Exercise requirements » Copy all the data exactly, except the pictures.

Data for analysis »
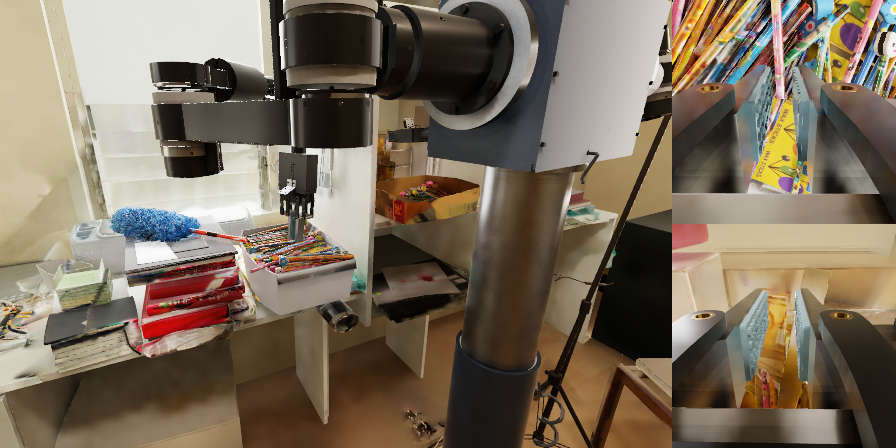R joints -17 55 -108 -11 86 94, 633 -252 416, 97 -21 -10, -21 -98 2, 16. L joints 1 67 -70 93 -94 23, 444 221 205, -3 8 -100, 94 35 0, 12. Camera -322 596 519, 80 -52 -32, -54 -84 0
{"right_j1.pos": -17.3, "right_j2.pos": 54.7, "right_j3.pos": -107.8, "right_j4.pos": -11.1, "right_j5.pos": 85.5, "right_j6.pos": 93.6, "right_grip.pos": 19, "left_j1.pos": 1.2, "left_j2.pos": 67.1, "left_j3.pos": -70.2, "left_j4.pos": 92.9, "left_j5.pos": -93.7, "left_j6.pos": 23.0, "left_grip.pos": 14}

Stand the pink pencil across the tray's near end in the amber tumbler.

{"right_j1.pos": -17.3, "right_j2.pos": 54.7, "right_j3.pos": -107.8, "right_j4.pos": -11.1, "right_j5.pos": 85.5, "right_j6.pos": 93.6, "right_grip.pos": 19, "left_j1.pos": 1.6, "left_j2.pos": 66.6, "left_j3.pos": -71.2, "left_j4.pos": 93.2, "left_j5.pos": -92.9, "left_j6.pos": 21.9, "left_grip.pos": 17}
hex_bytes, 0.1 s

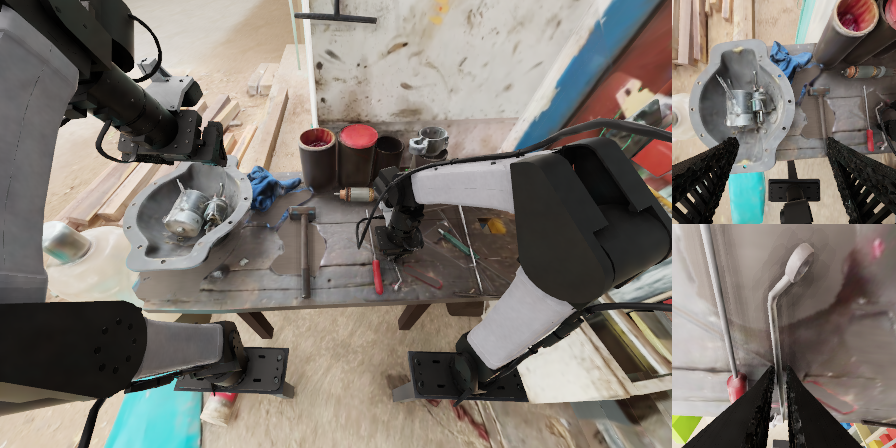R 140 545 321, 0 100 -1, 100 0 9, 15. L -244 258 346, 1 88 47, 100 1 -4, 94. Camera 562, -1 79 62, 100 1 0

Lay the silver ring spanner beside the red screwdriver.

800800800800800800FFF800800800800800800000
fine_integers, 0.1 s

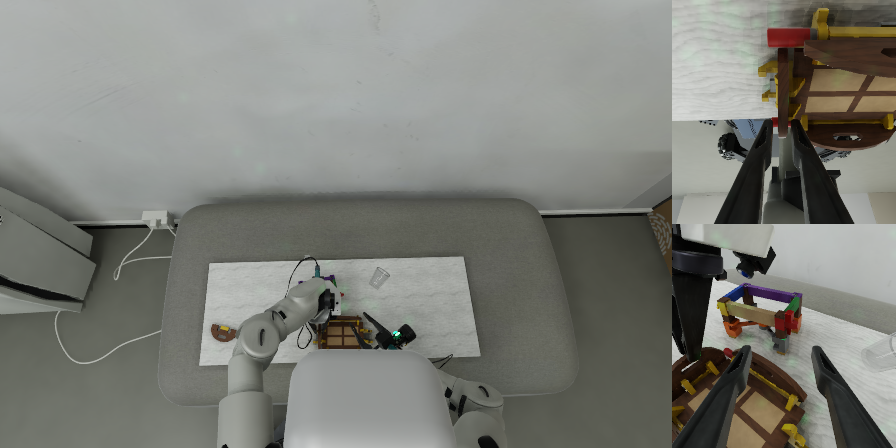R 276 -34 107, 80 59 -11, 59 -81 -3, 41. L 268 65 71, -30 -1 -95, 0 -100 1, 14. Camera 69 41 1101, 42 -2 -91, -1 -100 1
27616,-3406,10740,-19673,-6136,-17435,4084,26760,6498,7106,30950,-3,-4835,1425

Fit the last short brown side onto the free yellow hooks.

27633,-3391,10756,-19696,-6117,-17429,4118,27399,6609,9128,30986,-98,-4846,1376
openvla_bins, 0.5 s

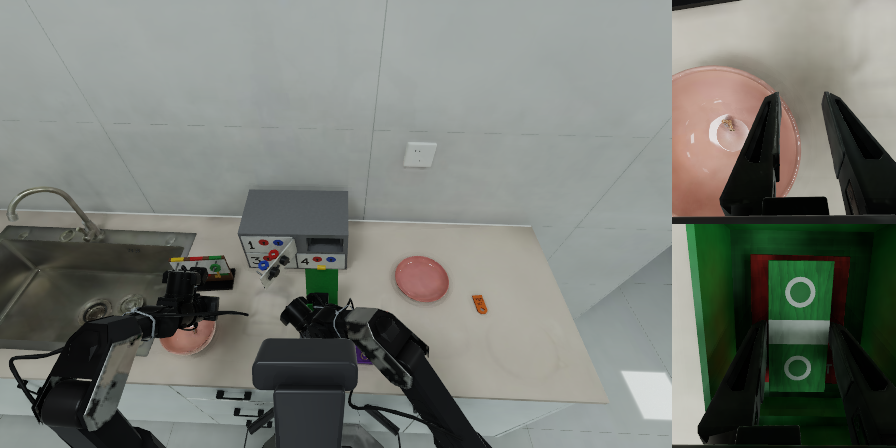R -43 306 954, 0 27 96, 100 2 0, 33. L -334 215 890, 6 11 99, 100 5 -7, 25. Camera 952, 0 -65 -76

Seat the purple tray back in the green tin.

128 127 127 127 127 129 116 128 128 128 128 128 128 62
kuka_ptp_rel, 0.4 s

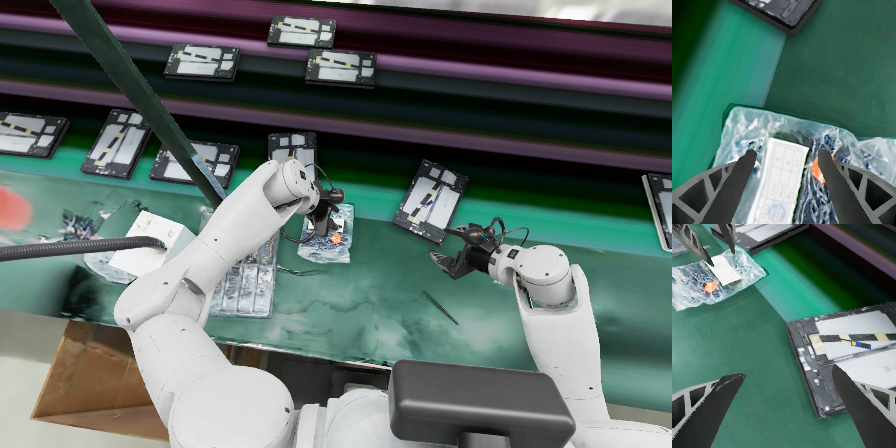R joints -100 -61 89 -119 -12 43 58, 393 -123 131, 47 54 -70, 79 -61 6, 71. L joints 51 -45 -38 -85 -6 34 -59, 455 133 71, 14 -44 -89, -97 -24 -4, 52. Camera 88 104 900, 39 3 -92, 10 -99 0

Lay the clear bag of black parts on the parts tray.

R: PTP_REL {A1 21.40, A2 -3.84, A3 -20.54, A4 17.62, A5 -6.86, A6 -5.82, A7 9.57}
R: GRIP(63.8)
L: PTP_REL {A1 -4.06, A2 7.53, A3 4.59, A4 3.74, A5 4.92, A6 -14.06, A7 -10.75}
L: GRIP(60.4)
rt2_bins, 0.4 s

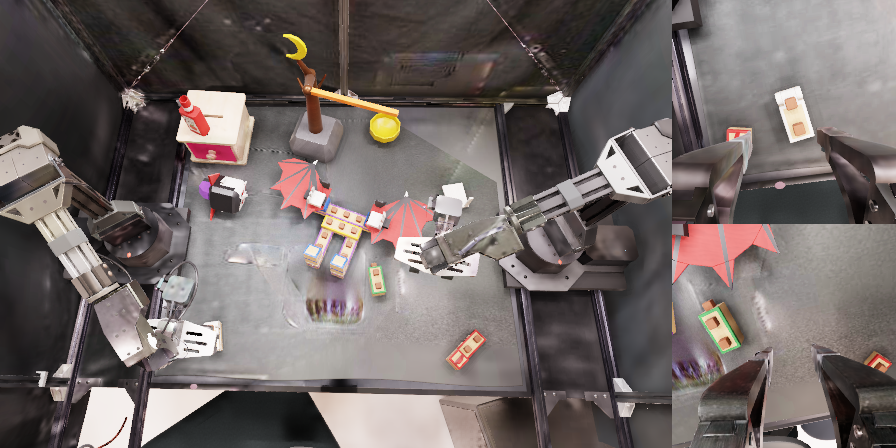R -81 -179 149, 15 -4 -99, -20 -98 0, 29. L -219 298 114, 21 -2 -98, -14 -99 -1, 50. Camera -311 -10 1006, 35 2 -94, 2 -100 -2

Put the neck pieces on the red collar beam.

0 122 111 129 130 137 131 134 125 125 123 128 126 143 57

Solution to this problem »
R joints -17 55 -108 -11 86 94, 633 -252 416, 97 -21 -10, -21 -98 2, 16. L joints 1 67 -70 93 -94 23, 444 221 205, -3 8 -100, 94 35 0, 12. Camera -322 596 519, 80 -52 -32, -54 -84 0
{"right_j1.pos": -17.3, "right_j2.pos": 54.7, "right_j3.pos": -107.8, "right_j4.pos": -11.1, "right_j5.pos": 85.5, "right_j6.pos": 93.6, "right_grip.pos": 19, "left_j1.pos": 1.2, "left_j2.pos": 67.1, "left_j3.pos": -70.2, "left_j4.pos": 92.9, "left_j5.pos": -93.7, "left_j6.pos": 23.0, "left_grip.pos": 14}

Stand the pink pencil across the tray's near end in the amber tumbler.

{"right_j1.pos": -17.3, "right_j2.pos": 54.7, "right_j3.pos": -107.8, "right_j4.pos": -11.1, "right_j5.pos": 85.5, "right_j6.pos": 93.6, "right_grip.pos": 19, "left_j1.pos": 1.6, "left_j2.pos": 66.6, "left_j3.pos": -71.2, "left_j4.pos": 93.2, "left_j5.pos": -92.9, "left_j6.pos": 21.9, "left_grip.pos": 17}
hex_bytes, 0.1 s

R 140 545 321, 0 100 -1, 100 0 9, 15. L -244 258 346, 1 88 47, 100 1 -4, 94. Camera 562, -1 79 62, 100 1 0

Lay the silver ring spanner beside the red screwdriver.

800800800800800800FFF800800800800800800000
fine_integers, 0.1 s

R 276 -34 107, 80 59 -11, 59 -81 -3, 41. L 268 65 71, -30 -1 -95, 0 -100 1, 14. Camera 69 41 1101, 42 -2 -91, -1 -100 1
27616,-3406,10740,-19673,-6136,-17435,4084,26760,6498,7106,30950,-3,-4835,1425

Fit the last short brown side onto the free yellow hooks.

27633,-3391,10756,-19696,-6117,-17429,4118,27399,6609,9128,30986,-98,-4846,1376
openvla_bins, 0.5 s

R -43 306 954, 0 27 96, 100 2 0, 33. L -334 215 890, 6 11 99, 100 5 -7, 25. Camera 952, 0 -65 -76

Seat the purple tray back in the green tin.

128 127 127 127 127 129 116 128 128 128 128 128 128 62
kuka_ptp_rel, 0.4 s

R joints -100 -61 89 -119 -12 43 58, 393 -123 131, 47 54 -70, 79 -61 6, 71. L joints 51 -45 -38 -85 -6 34 -59, 455 133 71, 14 -44 -89, -97 -24 -4, 52. Camera 88 104 900, 39 3 -92, 10 -99 0

Lay the clear bag of black parts on the parts tray.

R: PTP_REL {A1 21.40, A2 -3.84, A3 -20.54, A4 17.62, A5 -6.86, A6 -5.82, A7 9.57}
R: GRIP(63.8)
L: PTP_REL {A1 -4.06, A2 7.53, A3 4.59, A4 3.74, A5 4.92, A6 -14.06, A7 -10.75}
L: GRIP(60.4)
rt2_bins, 0.4 s

R -81 -179 149, 15 -4 -99, -20 -98 0, 29. L -219 298 114, 21 -2 -98, -14 -99 -1, 50. Camera -311 -10 1006, 35 2 -94, 2 -100 -2

Put the neck pieces on the red collar beam.

0 122 111 129 130 137 131 134 125 125 123 128 126 143 57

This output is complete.